В коротком тексте автор шесть раз упомянул слово «коммунистический» в ругательной коннотации. К месту и не к месту. Например, «коммунистический переворот» в 1917 году. Но его делали левые эсеры при участии большевиков, никаких коммунистов просто не было. Как никогда не существовало «коммунистической России». Более правильно, наверное, говорить о социальных (социалистических) партиях и решениях, страна у нас была социалистической. Но тогда трудно отделить российскую историю от социалистических действий и партий в Европе. Которые и появились в значительной мере благодаря нашей стране.
Но вернемся к истории: здравоохранение в дореволюционной России не было СИСТЕМОЙ в математическом понимании этого слова. Единственным государственным медицинским ведомством было МВД, но оно скорее занималось тюремными проблемами и устранением последствий эпидемий. Не было организованной земской медицины, заводской, благотворительной, медицины МПС и военной: эти сегменты существовали сами по себе. Все понимали необходимость реформ, но процесс затянулся на 30 лет: от генерала Сергея Петровича Боткина до генерала Георгия Ермолаевича Рейна (оба – академики). И Боткин, и Рейн, и вслед за ними Николай Александрович Семашко говорили о назревшей необходимости единой, национальной системы народного здравия.

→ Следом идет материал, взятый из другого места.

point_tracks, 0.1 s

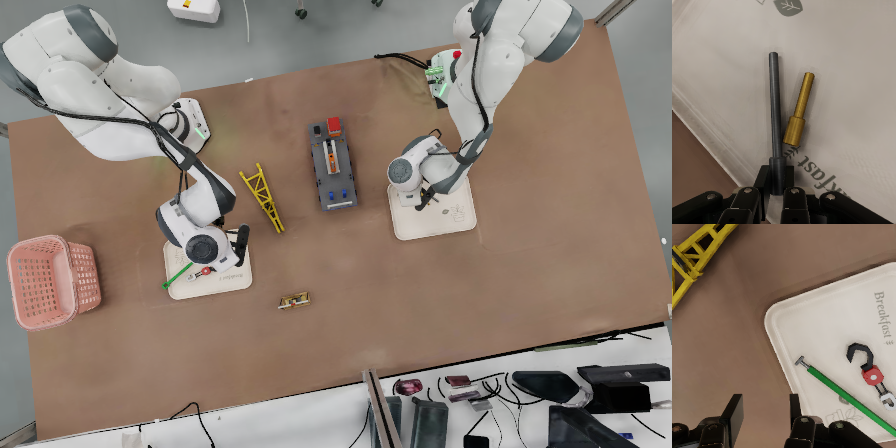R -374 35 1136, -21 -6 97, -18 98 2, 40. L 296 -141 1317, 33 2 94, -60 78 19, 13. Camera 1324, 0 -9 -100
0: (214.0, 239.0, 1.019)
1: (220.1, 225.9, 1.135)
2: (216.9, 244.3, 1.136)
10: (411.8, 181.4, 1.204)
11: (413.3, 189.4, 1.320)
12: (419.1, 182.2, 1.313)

Вот цитата из выступления Семашко еще до образования Наркомата здравоохранения, в июне 1918 года: «Насущной организационной задачей советской медицины на местах является устранение прежних межведомственных рамок и объединение ее… Лечебная медицина должна быть построена на последовательности проведения принципов: а) общедоступности и б) бесплатности». Это ужасные принципы с точки зрения апологетов капитализма, понимаю, но с 1910 года «социалистические» подходы уже были реализованы в царской России. Увы, создать единую безбарьерную и бесшовную систему так и не удалось. Хотя, конечно, медицина работала лучше, чем сегодня: больной мог прийти не только к терапевту, но и к специалисту в поликлинику (и они, заметим, были везде), довольно легко мог быть госпитализирован. Первичный контакт медицинской помощи работал исправно. |
Были сложности в 70-е годы с тем новым, что сегодня называется «высокотехнологичной помощью», – сердечно-сосудистой хирургией, нейрохирургией, онкологией и онкогематологией, гемодиализом и др. Но на моих глазах – а я 40 лет работал в крупной многопрофильной городской больнице, куда поступало от 120 до 200 больных в день – проблемы в СССР решались. Строились новые корпуса больниц и поликлиник по всей стране. Появлялись медучреждения в селах (колхозные профилактории и ФАП), развивались санатории (чья клиническая эффективность может вызывать сегодня сомнения, хотя…). Прочно встала на ноги Служба крови (информация на всякий случай: до сих пор ни одного заражения ВИЧ-инфекцией при переливании компонентов крови, а сколько трагических случаев в США, Канаде, Франции). Создавались новые клинические центры.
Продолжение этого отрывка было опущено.